Japan
Der Mord an Abe vor vier Wochen hat im japanischen Politalltag für eine gewisse Unruhe gesorgt, vor allem da (allem Anschein nach) durch die Ermittlungsbehörden selbst Informationen zum Motiv des Täters an die Medien weitergegeben wurden. Hierbei fokussierte sich die Aufmerksamkeit auch auf einen Aspekt, der seitens der Politik gerne etwas im Hintergrund belassen wurde - nämlich der mögliche Einfluss neureligiöser Organisationen auf die Parteienlandschaft. Ehrlich gesagt war mir dies bislang auch nicht geläufig...
Zitat:JAPAN NACH MORD AN ABE

Die Partei und die Sekte

Japans Ministerpräsident forciert eine Trennung zwischen seiner Regierungspartei und der religiösen Sekte der Vereinigungskirche. Denn seine Umfragewerte sind auf einem bisherigen Tiefstand. [...]

Mehr als 80 Prozent der Befragten erklärten gerade in einer Umfrage des öffentlich-rechtlichen Fernsehsenders NHK, dass die regierende Liberaldemokratische Partei (LDP) ihre Verbindungen zur religiösen Sekte der Vereinigungskirche, die sich heute Familienföderation für Weltfrieden und Vereinigung nennt, nicht hinreichend offengelegt hätte. Das Misstrauen der Bevölkerung sitzt tief. In den vergangenen drei Wochen fiel die Zustimmung zum amtierenden Ministerpräsidenten Fumio Ki­shida von 59 auf 46 Prozent. Zu der Unzufriedenheit tragen auch steigende Covid-Infektionen in der siebten Welle und die hohe Inflation bei. Ein so schlechtes Umfrageergebnis hatte Kishida, der seit Oktober regiert, noch nie. [...]

Der Täter gibt nach den Informationen, die von den Ermittlungsbehörden durchgestochen wurden, als Grund für die Tat seine Wut auf die religiöse Sekte an. Seine Mutter soll schon vor vielen Jahren 100 Millionen Yen (etwa 720.000 Euro) an die Sekte gespendet und die Familie in den finanziellen Notstand geführt haben. Auf Abe geschossen haben will der Täter, weil er über das Internet von einer Verbindung des einflussreichen Politikers zu der Sekte erfahren hatte. [...]

Als sei ein Schleier weggezogen worden, löste diese Information in Japan einen unerwarteten Fokus der Massenmedien auf die Beziehungen der Vereinigungskirche zur Politik aus. [...] Nach manchen Recherchen haben Dutzende führende Politiker der LDP und auch von einigen anderen Parteien Beziehungen zu der Sekte. Wieder und wieder versicherte der Generalsekretär der Liberaldemokraten, Toshimitsu Motegi, dass es keine systematischen Beziehungen der Partei zu der Sekte gebe und künftig nicht geben werde. [...]

Kishida versuchte am Mittwoch mit einer vorgezogenen Kabinettsumbildung einen Befreiungsschlag. Der Ministerpräsident beansprucht, dass er nach bestem Wissen selber keine Beziehungen zu der Vereinigungskirche unterhalte. Von den Ministern im neuen Kabinett verlangte er, dass sie mögliche Beziehungen untersuchten, offenlegten und künftig Vorsicht im Umgang mit „sozial problematischen“ Organisationen übten. Das hätten alle neuen Minister zugesichert. Ob das reicht, um das Misstrauen einzudämmen, ist fraglich. Die Opposition kritisierte, dass die versprochene umfassende Aufklärung ausgeblieben sei. [...]

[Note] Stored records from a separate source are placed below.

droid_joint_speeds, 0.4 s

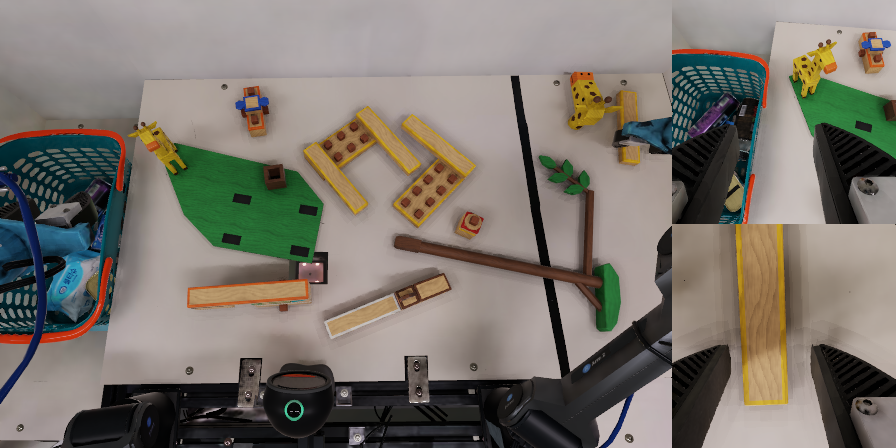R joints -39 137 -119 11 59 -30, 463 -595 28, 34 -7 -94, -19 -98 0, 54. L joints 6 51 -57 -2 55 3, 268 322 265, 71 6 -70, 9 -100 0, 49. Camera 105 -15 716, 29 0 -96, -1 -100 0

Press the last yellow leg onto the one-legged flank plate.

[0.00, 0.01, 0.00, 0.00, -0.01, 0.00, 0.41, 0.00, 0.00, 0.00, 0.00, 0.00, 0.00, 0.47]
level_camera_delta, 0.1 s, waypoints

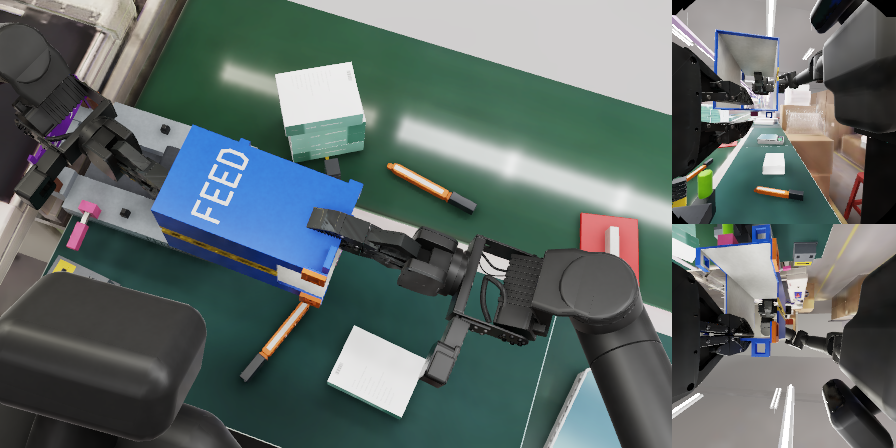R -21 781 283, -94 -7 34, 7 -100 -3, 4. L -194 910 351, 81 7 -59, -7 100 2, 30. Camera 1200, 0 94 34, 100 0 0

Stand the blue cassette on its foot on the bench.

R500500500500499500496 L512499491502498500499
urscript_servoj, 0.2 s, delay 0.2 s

Der Präsident der japanischen Sektion der Familienföderation, Tomihiro Tanaka, kritisierte es am Mittwoch vor Journalisten als „unglücklich“, dass Kishida die Bande zu Politikern kappen wolle. Tanaka verwies darauf, dass die Mitglieder der Föderation als Bürger das in der Verfassung garantierte Recht hätten, sich an Wahlen aktiv zu beteiligen. Die Föderation unterstütze keine spezifische Partei, doch seien wegen ihrer antikommunistischen Haltung mehr Schnittmengen mit Politikern der LDP gegeben.